Итак, что же сказать множеству здраво мыслящих и тонко чувствующих людей, которых повергает в депрессию факт, что за последние годы сложилась целая библиотека «порночтива» в мягких обложках, доступного даже несовершеннолетним? Может быть, одно: их тревога обоснованна, но, вероятно, несоразмерна опасности. Я не имею сейчас в виду обычных нытиков, для которых, раз секс — это грязь, таковы же и книжки, ему посвященные (видимо, ежевечерний геноцид по ТВ куда чище!). Скорей, я обращаюсь к меньшинству, к тем, кого в порнографии отталкивает не грязь, а то, что она, по их мнению, поощряет психически ненормальных и ожесточает морально невинных. Моя неприязнь к порнографии — отсюда же, и мне тоже не по себе при мысли о последствиях ее растущей год от года доступности. Но, может быть, наша тревога — не совсем по адресу? В чем, в конце концов, суть дела? Речь об употреблении знания. В известном смысле, всякое знание опасно потому, что в ситуации знающего или желающего знать находится не каждый. Вероятно, большинство людей вообще не заинтересовано в «более широкой шкале опыта». Возможно, без тонкой и всеохватывающей психической подготовки всякое расширение опыта и сознания для большинства людей даже разрушительно. Но тогда давайте спросим себя, чем оправдать наше безрассудное, неограниченное доверие к нынешней всеобщей доступности других видов знания? Наше оптимистическое молчаливое согласие на изменение и расширение человеческих способностей с помощью машин и механизмов? Порнография — лишь одно из множества опасных «благ», циркулирующих в нашем обществе, и как ни мало этот образец для кого-то привлекателен, он — из наименее смертоносных и наименее обременительных для общества, если говорить обо всем, что человеку сегодня приходится выносить. За пределами узкого кружка писателей-интеллектуалов во Франции порнография — пользующийся дурной славой, презираемый большинством раздел человеческого воображения. Ее низкий статус — в заметном контрасте с высоким престижем многих куда более опасных вещей.

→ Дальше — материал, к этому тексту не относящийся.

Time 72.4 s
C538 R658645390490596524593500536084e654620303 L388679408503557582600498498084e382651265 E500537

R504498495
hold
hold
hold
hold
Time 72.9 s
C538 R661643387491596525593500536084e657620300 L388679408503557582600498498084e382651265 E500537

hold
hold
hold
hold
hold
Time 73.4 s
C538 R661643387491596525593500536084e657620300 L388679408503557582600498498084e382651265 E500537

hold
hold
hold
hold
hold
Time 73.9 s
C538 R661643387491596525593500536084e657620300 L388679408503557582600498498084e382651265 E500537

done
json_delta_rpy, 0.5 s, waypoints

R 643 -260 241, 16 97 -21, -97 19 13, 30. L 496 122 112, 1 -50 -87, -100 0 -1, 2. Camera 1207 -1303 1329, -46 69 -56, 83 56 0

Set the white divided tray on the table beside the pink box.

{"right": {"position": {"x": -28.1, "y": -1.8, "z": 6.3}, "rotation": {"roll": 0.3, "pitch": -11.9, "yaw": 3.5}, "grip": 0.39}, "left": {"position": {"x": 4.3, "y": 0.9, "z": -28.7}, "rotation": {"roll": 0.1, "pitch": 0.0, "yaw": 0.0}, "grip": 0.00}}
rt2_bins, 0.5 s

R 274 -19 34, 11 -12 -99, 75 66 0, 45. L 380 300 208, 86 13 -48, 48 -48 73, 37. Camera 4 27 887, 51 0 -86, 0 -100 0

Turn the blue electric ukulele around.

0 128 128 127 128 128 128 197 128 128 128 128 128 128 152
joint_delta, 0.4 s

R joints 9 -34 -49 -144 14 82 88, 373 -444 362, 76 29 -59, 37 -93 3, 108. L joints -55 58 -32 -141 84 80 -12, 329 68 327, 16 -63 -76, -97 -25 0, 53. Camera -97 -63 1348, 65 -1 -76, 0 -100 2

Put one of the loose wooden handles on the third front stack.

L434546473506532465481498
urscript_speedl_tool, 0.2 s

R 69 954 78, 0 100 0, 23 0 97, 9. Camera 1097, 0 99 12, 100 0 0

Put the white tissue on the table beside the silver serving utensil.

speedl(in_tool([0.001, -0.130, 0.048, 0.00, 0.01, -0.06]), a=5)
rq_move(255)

В конечном счете место, отводимое порнографии, зависит от целей, которые мы ставим перед своим сознанием, своим опытом. Но цель, поставленная перед своим сознанием неким А, может ему напрочь разонравиться, если окажется ориентиром для Б, поскольку Б, по его мнению, недостаточно для нее просвещен, опытен или тонок. А Б огорошен и даже оскорблен, видя, как А присваивает облюбованные им цели: в чужих руках они выглядят напыщенно, а то и мелко. Скорее всего, это хроническое и взаимное принижение способностей соседа, — влияющее в конце концов и на иерархию способностей человеческого сознания в целом, — никогда не утихнет ко всеобщему удовлетворению. Да и возможно ли это, учитывая, как меняется уровень сознания от человека к человеку?

В эссе по интересующему меня здесь предмету Пол Гудмен несколько лет назад писал: «Вопрос не в том, порнография это или нет, а в том, какого уровня». Вот именно. Мысль Гудмена можно продолжить. Вопрос не в том, сознание и знание ли то или это, а в том, какого они уровня. Поэтому следующий вопрос — об уровне или степени тонкости самого человека, он же и самый неразрешимый. Можно, конечно, не без известного основания считать большинство членов нашего общества если не клинически умалишенными, то, по крайней мере, вчерашними или завтрашними пациентами психбольниц. Только кто станет себя вести в соответствии с этим знанием? Или жить с ним? Если множество людей колеблются на грани убийства, потери человеческого лица, сексуального сдвига или полного отчаяния и мы будем вести себя соответственно этому, тогда на повестке дня — такая цензура, о которой не мечтали даже самые фанатичные ненавистники порнографии. Потому что если дело обстоит именно так, то не только порнография, а любые формы серьезного искусства и серьезной науки — иначе говоря, все разновидности истины — вещь подозрительная и опасная.